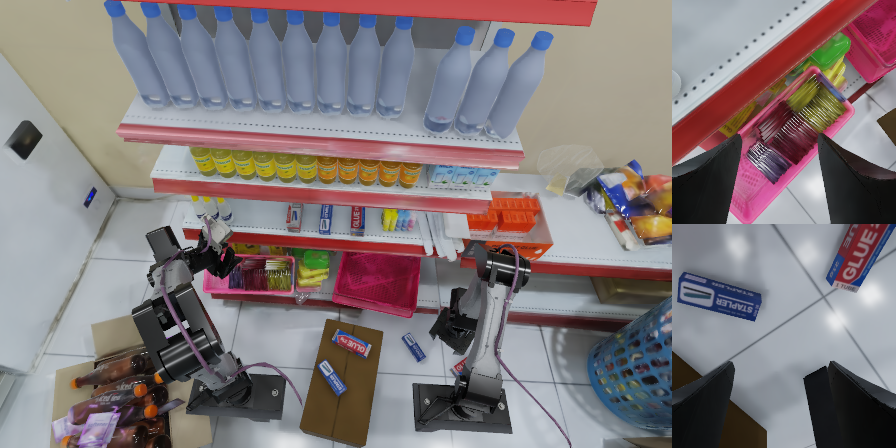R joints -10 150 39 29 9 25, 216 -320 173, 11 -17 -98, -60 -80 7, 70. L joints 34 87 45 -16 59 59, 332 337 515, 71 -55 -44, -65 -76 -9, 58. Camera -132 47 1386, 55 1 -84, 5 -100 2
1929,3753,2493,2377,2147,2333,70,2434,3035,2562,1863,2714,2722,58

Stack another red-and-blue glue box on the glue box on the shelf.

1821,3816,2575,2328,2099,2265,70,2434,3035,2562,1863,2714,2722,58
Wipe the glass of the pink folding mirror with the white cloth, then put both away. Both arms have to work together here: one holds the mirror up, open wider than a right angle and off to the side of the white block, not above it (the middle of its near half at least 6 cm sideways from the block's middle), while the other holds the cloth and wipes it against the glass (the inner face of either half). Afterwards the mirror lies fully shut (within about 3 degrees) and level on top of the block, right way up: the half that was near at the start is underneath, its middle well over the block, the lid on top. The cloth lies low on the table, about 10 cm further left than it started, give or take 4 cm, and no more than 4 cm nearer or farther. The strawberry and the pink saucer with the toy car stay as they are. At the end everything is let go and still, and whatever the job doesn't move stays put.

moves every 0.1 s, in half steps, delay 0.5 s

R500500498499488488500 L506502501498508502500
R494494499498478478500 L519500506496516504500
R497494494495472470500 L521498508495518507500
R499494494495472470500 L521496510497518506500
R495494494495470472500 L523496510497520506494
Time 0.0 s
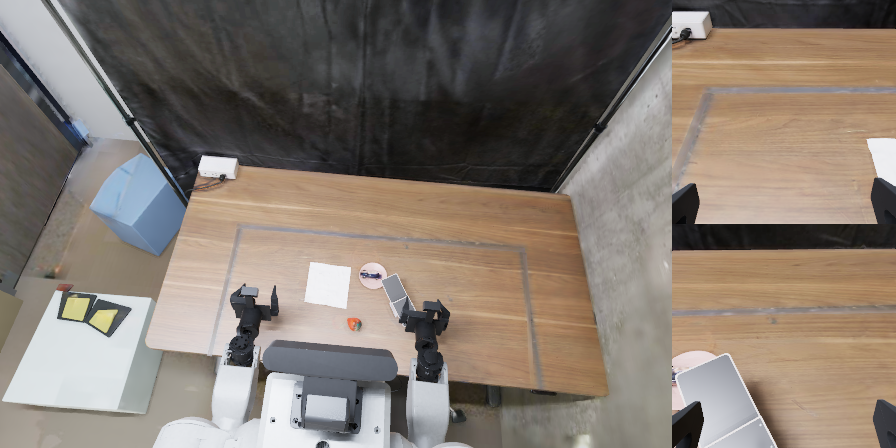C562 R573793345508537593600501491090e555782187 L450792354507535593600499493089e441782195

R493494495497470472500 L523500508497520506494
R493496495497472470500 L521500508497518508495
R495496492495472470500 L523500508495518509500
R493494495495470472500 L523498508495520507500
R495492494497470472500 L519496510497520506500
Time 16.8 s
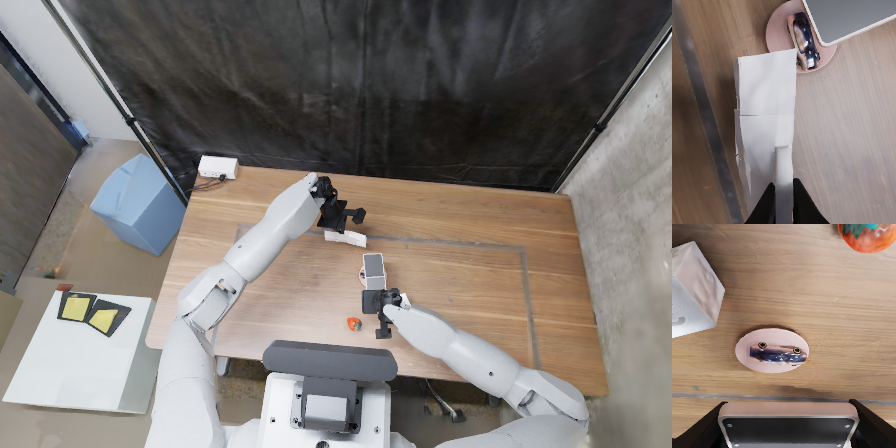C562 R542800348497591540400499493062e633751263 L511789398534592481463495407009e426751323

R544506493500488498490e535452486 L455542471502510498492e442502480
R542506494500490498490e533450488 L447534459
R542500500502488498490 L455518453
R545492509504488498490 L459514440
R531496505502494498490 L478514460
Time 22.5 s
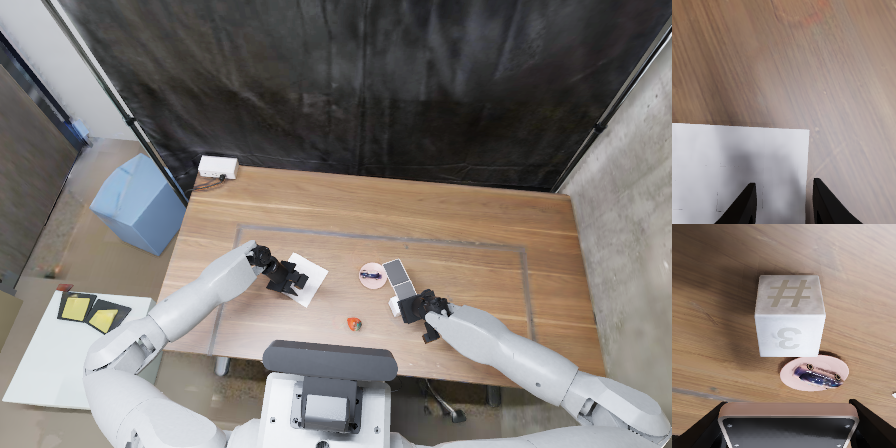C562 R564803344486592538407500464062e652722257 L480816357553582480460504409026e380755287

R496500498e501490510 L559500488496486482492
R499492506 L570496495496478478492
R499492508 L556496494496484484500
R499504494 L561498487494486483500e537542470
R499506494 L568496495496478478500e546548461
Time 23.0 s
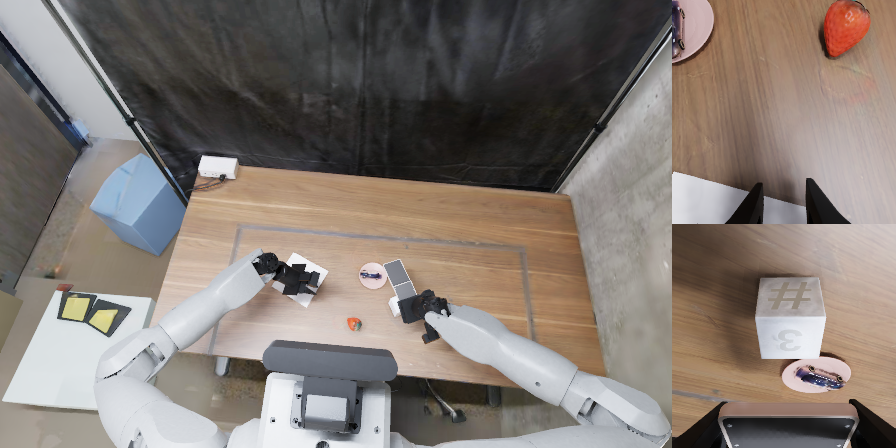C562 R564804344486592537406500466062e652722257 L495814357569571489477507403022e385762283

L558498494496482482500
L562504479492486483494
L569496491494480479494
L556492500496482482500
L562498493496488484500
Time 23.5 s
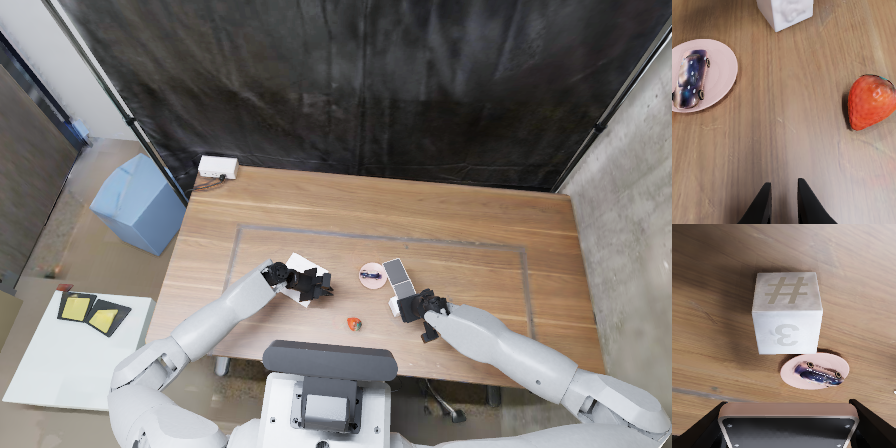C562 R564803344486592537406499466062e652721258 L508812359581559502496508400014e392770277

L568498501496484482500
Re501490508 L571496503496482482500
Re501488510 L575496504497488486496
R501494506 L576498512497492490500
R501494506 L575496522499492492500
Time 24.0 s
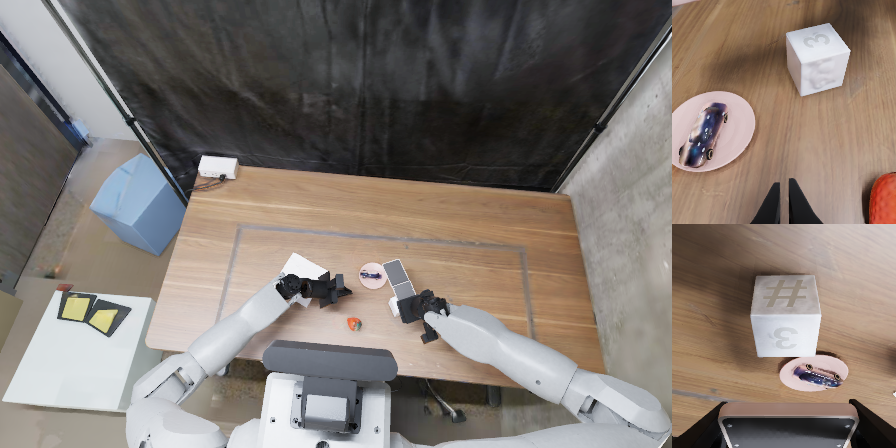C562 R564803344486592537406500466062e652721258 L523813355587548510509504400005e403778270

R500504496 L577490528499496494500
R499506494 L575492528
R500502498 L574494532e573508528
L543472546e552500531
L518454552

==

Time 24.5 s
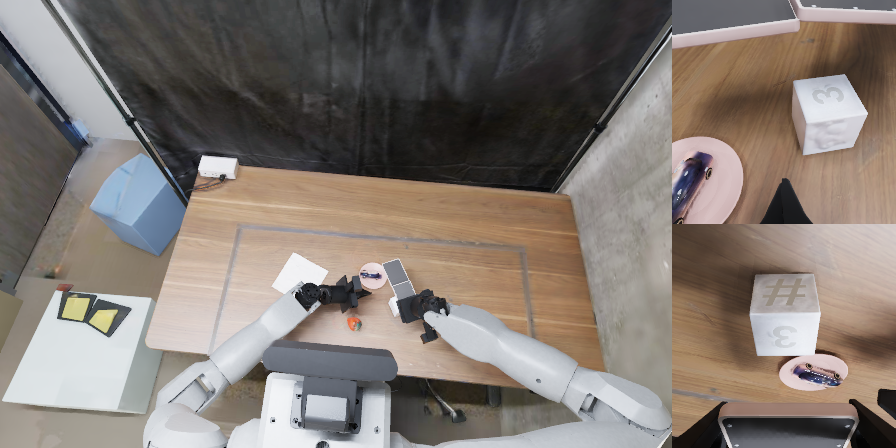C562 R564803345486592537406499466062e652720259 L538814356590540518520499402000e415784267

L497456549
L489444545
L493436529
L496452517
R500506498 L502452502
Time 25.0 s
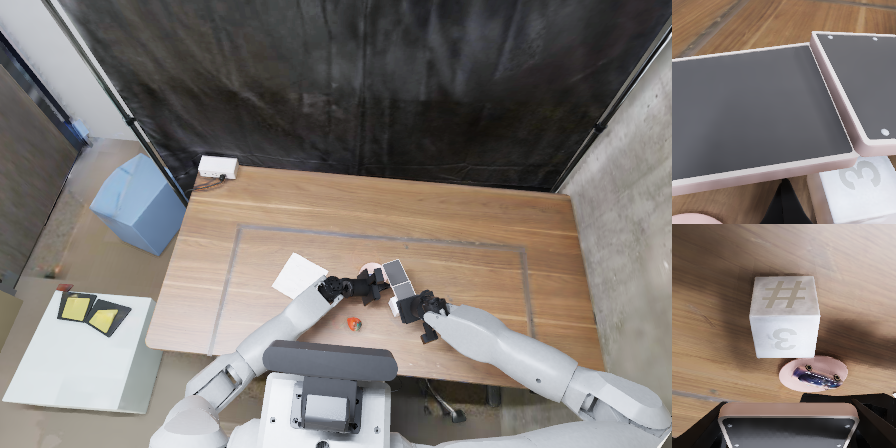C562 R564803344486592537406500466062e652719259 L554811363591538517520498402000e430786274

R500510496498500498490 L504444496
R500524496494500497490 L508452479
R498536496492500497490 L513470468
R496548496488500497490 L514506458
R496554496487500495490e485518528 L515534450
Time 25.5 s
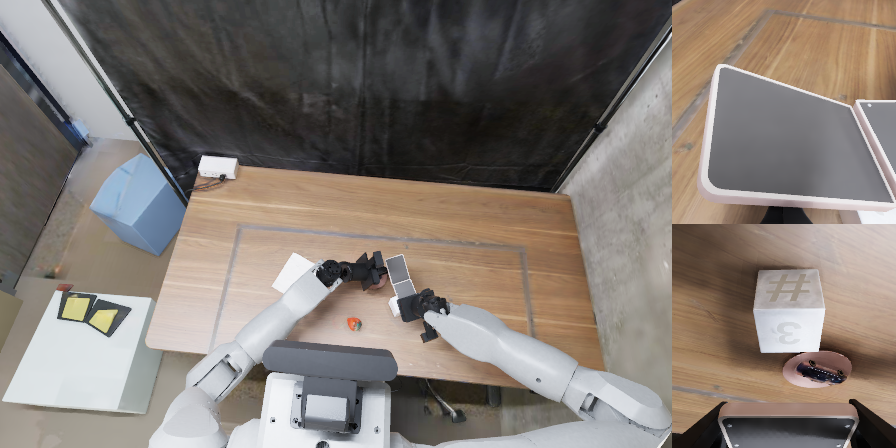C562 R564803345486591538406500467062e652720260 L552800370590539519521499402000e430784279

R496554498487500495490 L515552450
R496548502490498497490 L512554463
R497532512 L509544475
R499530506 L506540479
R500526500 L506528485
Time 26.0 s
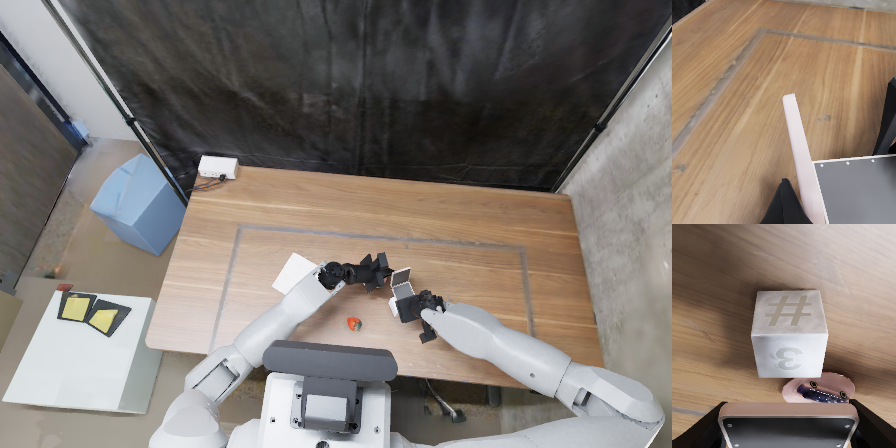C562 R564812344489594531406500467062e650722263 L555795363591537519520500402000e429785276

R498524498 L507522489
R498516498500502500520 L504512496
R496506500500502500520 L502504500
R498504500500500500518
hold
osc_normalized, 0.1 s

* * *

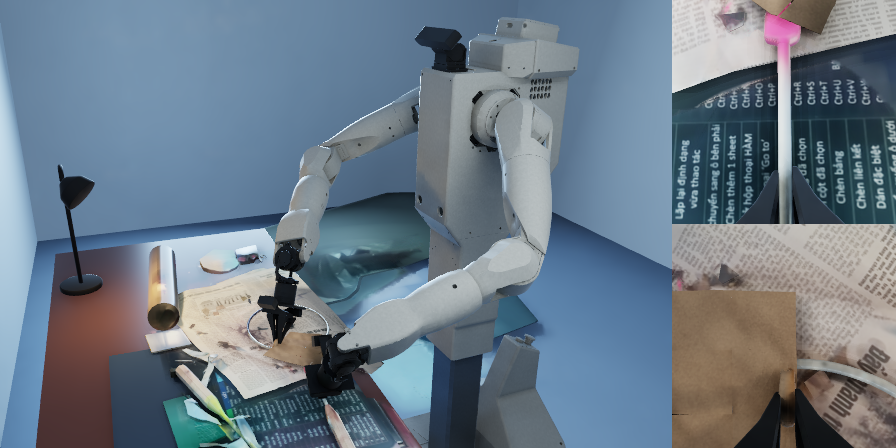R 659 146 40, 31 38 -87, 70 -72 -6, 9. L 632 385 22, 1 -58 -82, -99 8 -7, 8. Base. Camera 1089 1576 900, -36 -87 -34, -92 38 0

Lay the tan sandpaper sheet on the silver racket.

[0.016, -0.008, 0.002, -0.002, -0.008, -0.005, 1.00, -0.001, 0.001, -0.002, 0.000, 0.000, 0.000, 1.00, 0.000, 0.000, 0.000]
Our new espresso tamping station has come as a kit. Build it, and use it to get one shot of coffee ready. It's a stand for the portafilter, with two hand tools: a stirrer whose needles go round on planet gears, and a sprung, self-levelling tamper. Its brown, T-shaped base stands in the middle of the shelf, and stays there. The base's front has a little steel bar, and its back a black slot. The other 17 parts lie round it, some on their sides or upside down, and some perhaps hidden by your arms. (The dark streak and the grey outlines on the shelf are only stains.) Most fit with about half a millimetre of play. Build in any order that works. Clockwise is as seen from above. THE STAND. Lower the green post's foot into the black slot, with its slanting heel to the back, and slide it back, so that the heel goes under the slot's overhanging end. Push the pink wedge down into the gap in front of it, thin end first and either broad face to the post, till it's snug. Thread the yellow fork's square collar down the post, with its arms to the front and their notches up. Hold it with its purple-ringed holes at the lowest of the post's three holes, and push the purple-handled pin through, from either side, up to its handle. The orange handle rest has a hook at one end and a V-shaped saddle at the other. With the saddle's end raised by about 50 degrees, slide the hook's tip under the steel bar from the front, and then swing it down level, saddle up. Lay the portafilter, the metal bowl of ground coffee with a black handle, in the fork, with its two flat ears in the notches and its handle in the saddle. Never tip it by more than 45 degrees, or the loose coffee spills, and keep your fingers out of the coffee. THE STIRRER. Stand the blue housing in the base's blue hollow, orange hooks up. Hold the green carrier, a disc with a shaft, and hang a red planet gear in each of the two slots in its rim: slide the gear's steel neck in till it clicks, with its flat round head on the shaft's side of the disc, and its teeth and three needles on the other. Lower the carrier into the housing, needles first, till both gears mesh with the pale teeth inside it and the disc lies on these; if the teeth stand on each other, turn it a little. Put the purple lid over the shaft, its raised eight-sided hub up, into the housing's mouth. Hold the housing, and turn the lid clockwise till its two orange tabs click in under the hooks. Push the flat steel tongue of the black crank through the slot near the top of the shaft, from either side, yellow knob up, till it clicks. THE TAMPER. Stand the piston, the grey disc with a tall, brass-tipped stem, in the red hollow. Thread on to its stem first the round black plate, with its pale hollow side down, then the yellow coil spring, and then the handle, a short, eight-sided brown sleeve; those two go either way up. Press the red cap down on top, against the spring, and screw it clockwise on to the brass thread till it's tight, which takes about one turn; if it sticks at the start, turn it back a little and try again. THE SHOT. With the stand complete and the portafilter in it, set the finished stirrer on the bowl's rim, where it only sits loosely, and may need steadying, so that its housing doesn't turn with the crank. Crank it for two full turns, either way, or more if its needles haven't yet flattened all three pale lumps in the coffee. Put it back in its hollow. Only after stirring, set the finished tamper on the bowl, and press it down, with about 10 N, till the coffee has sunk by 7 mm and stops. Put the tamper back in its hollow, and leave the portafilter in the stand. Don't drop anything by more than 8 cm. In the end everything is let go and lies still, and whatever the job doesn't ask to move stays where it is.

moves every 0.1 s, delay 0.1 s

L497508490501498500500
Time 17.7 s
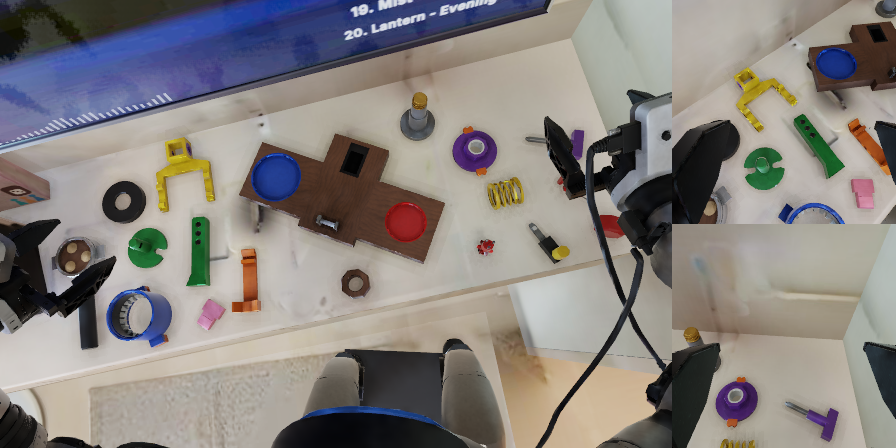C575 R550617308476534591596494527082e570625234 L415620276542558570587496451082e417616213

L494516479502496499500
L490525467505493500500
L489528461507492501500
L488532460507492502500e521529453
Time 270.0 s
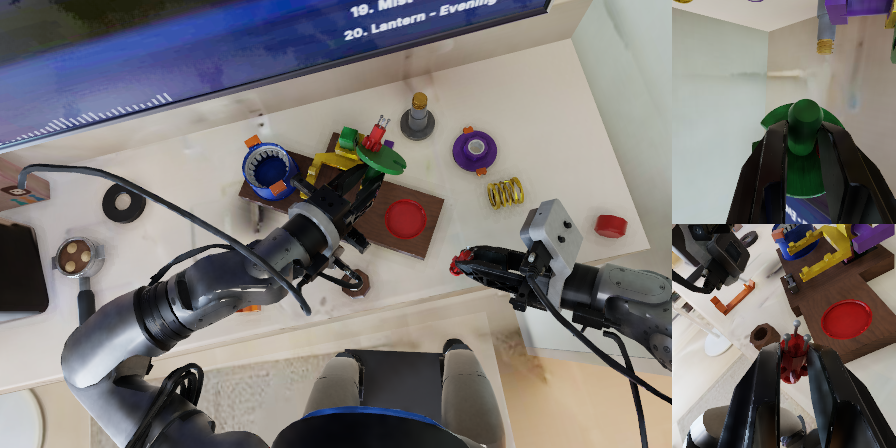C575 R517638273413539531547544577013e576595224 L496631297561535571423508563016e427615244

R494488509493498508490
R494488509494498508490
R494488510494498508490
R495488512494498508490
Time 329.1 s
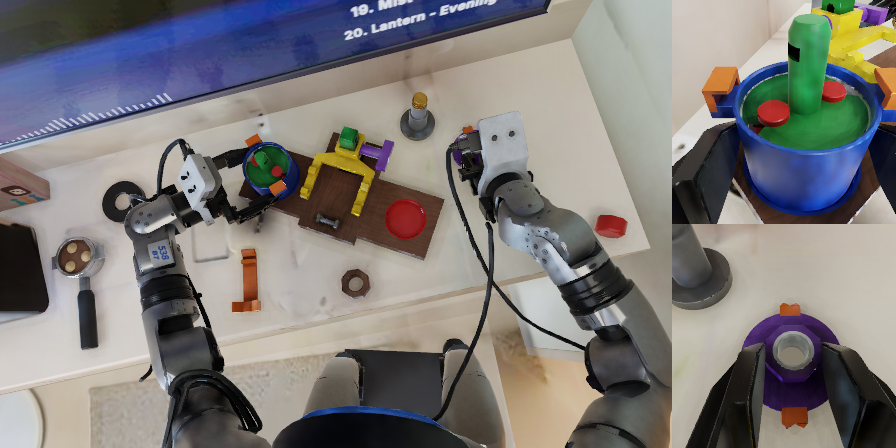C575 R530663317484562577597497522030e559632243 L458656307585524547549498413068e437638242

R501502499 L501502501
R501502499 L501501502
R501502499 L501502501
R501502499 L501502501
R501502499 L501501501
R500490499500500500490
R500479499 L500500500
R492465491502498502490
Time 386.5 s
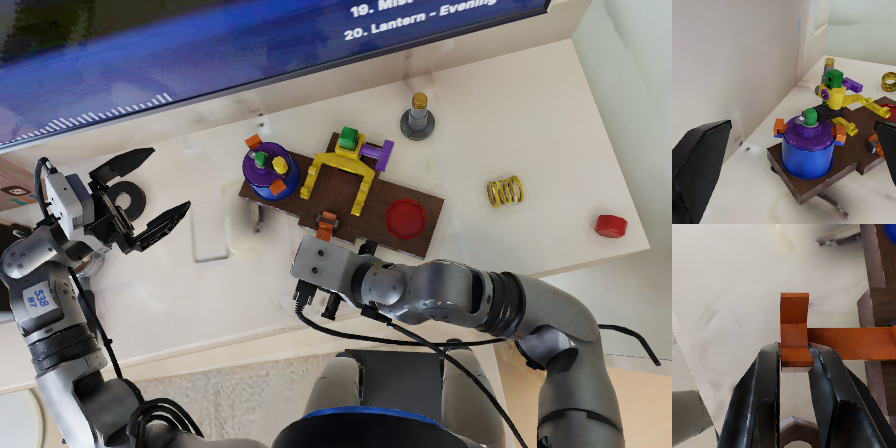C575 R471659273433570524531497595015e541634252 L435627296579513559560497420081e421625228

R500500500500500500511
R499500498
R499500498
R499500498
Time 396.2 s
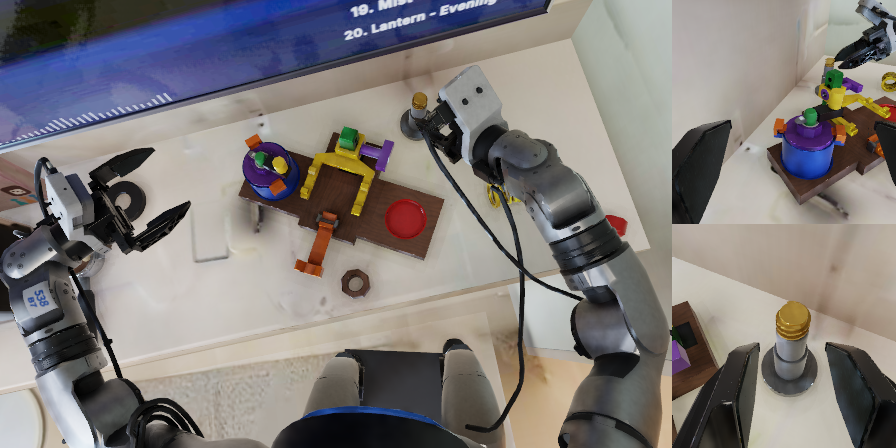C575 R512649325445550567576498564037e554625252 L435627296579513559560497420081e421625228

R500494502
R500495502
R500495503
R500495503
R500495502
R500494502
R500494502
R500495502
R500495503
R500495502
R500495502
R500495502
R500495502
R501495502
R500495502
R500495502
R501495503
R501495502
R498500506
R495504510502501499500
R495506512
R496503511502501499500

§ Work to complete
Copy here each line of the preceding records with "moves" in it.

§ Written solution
moves every 0.1 s, in half steps, delay 0.5 s
moves every 0.1 s, delay 0.1 s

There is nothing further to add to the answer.